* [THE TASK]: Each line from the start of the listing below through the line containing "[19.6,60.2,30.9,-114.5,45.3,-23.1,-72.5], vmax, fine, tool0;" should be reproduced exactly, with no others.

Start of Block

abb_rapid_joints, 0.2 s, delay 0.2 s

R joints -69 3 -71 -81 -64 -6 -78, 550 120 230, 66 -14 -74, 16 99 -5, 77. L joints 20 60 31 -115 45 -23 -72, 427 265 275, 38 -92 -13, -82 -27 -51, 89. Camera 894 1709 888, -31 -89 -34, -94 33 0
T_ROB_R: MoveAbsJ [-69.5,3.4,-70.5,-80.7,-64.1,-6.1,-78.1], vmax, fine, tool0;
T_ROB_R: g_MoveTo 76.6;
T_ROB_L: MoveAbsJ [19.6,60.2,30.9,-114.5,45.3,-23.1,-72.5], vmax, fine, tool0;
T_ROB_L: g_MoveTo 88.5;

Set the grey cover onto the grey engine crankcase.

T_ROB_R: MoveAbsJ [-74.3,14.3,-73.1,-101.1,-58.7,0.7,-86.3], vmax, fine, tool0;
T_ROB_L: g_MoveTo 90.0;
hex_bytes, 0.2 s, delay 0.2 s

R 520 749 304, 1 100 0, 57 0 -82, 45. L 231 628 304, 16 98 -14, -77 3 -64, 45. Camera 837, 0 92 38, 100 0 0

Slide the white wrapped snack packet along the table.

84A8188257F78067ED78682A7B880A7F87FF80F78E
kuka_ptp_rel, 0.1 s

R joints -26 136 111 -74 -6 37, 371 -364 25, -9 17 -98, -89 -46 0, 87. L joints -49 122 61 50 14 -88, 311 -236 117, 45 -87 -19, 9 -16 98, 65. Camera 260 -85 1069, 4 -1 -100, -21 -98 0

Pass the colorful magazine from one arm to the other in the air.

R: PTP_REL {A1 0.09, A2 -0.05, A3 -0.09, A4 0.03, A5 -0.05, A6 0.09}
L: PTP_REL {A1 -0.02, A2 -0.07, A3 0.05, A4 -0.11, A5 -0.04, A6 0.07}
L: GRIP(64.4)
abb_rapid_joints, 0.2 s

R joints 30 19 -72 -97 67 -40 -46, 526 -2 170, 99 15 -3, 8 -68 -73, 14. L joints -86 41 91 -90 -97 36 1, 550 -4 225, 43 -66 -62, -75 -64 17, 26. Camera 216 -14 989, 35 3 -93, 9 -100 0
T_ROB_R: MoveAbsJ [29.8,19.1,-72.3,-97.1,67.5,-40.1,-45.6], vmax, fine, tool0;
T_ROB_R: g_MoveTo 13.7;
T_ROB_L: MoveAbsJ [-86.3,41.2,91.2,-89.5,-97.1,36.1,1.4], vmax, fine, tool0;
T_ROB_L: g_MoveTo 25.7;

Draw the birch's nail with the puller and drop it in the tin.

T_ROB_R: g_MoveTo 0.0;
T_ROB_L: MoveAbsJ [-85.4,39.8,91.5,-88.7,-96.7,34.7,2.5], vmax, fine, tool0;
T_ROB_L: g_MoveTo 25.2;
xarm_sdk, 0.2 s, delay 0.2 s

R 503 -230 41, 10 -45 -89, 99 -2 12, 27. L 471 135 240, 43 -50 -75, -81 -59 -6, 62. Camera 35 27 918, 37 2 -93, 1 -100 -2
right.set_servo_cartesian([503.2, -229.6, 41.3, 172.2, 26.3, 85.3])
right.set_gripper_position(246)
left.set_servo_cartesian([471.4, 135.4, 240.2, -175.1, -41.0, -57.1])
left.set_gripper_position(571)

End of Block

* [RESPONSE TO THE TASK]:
abb_rapid_joints, 0.2 s, delay 0.2 s

R joints -69 3 -71 -81 -64 -6 -78, 550 120 230, 66 -14 -74, 16 99 -5, 77. L joints 20 60 31 -115 45 -23 -72, 427 265 275, 38 -92 -13, -82 -27 -51, 89. Camera 894 1709 888, -31 -89 -34, -94 33 0
T_ROB_R: MoveAbsJ [-69.5,3.4,-70.5,-80.7,-64.1,-6.1,-78.1], vmax, fine, tool0;
T_ROB_R: g_MoveTo 76.6;
T_ROB_L: MoveAbsJ [19.6,60.2,30.9,-114.5,45.3,-23.1,-72.5], vmax, fine, tool0;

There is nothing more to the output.